OAK PARK STATION, Südaustralien — Ermittler der Task Force Horizon durchsuchten diese Woche verwaiste Schächte, unterirdische Tunnel und eine Latrine auf Oak Park Station. Sie fanden keine Beweise, die mit dem Verschwinden von Gus Lamont, dem vierjährigen Jungen, der seit dem 27. September vermisst ist, in Verbindung stehen.

Die Suche konzentrierte sich auf das 60.000 Hektar große Grundstück in der Nähe von Yunta, an dem Gus zuletzt gesehen wurde, als er vor dem Hauptgebäude spielte. Seine Großmutter war damals im Haus, um seinen jüngeren Bruder zu betreuen, wie die Polizei berichtete.

Die Beamten untersuchten zahlreiche Gebäude und Strukturen, darunter einen abgelegenen Teil der Station und einen Wasserbehälter. Frisch aufgetragener Zement in der Latrine zog Aufmerksamkeit.

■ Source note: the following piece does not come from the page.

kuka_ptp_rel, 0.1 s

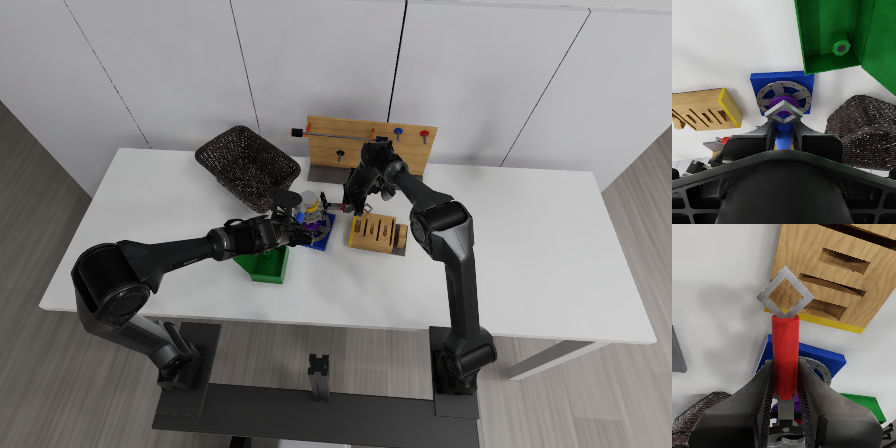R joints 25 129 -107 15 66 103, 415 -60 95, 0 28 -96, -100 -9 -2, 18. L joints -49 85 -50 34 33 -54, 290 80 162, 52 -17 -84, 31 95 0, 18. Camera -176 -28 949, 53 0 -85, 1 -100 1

Ein Kadaverhund aus Neuseeland schnüffelte nach möglichen menschlichen Überresten. Ein Polizeihubschrauber unterstützte die Suche von oben.

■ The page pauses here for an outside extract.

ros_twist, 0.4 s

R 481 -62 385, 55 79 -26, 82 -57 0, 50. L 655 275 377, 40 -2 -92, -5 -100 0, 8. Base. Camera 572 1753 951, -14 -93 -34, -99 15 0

Keine Spuren tauchten auf. Die Ermittler wandten sich dann zu Grampus, einem Grundstück 24 Kilometer entfernt. Große Kriminalteams durchsuchten dort den Hof und das Hauptgebäude. Auch hier fand sich nichts, das mit Gus in Verbindung stand.

„Keine Beweise wurden gefunden“, stellte die Polizei nach Beendigung der Operationen an beiden Orten fest. Die Ermittler haben nicht ausgeschlossen, erneut zu Oak Park Station zurückzukehren. Die Untersuchung geht weiter.

Detective Superintendent Darren Fielke, der Leiter der Major Crime-Einheit, sprach über den ursprünglichen Zeitrahmen. Die Polizei kam schnell nach der Meldung am 27. September abends. Dennoch sagte er, es sei möglich, dass Gus noch auf dem großen Grundstück war, als die Beamten erstmals das Hauptgebäude erreichten.

„Ja, es gab eine gewisse Zeitspanne dazwischen, aber es ist möglich“, sagte Fielke zu Journalisten. „Wir arbeiten immer noch an diesem ursprünglichen Zeitrahmen.“

Dieser Zeitrahmen steht nun einer intensiven Überprüfung unter. Kommissar Grant Stevens der Polizei von Südaustralien gab am Mittwoch neue Informationen bekannt. Zwei Familienmitglieder haben die Zusammenarbeit mit den Ermittlern eingestellt.

„Gus verschwand am 27. September und wir haben immer noch keine Klarheit darüber, wo er sich befinden könnte“, sagte Stevens. „Es ist fair anzunehmen, dass noch mehr Arbeit vor uns liegt. Wie bei jeder großen Kriminaluntersuchung suchen wir nicht nach einer Lösung, bis wir sie haben.“

Stevens bestätigte, dass Gus’ Eltern weiterhin erheblich helfen. Er wies jedoch darauf hin, dass er keine Details über die beiden, die ihre Unterstützung zurückgenommen haben, preisgeben könne.

Getrennt davon steht eine Großmutter vor unabhängigen Waffenbesitzvorwürfen. Josie Murray, die in Oak Park Station lebt, wird am 6. Mai vor dem Magistrates Court in Peterborough erscheinen. Die Anschuldigungen entstanden aus einer Polizeiaktion am Yunta-Hauptgebäude.

Stevens gab begrenzte Details. „Ich wurde nicht über die genauen Delikte informiert“, sagte er. „Ich nehme an, sie beziehen sich entweder auf Lagerung, Munition oder Lizenzierung.“

Laut dem Waffenrecht von Südaustralien können Polizisten in Grundstücke eindringen, die mit registrierten Waffen oder Verboten verbunden sind. Ermittlungen umfassen andere Fälle, erklärte Stevens. Lizenzinhaber müssen beweisen, dass sie einen echten Bedarf an ihren Waffen haben.

Gus’ Fall zieht intensive Aufmerksamkeit auf das abgelegene Schafstation. Task Force Horizon wurde gebildet, nachdem die ersten Suchaktionen nichts ergaben. Die Ermittler überprüfen Orte und Zeitrahmen im Zusammenhang mit Entwicklungen in der Familie. Bislang gibt es keine Festnahmen, die direkt mit dem Verschwinden des Jungen in Verbindung stehen.

Die Polizei bittet um Hinweise von allen, die Informationen haben. Das Schicksal des vierjährigen Jungen bleibt sieben Monate später immer noch ungeklärt.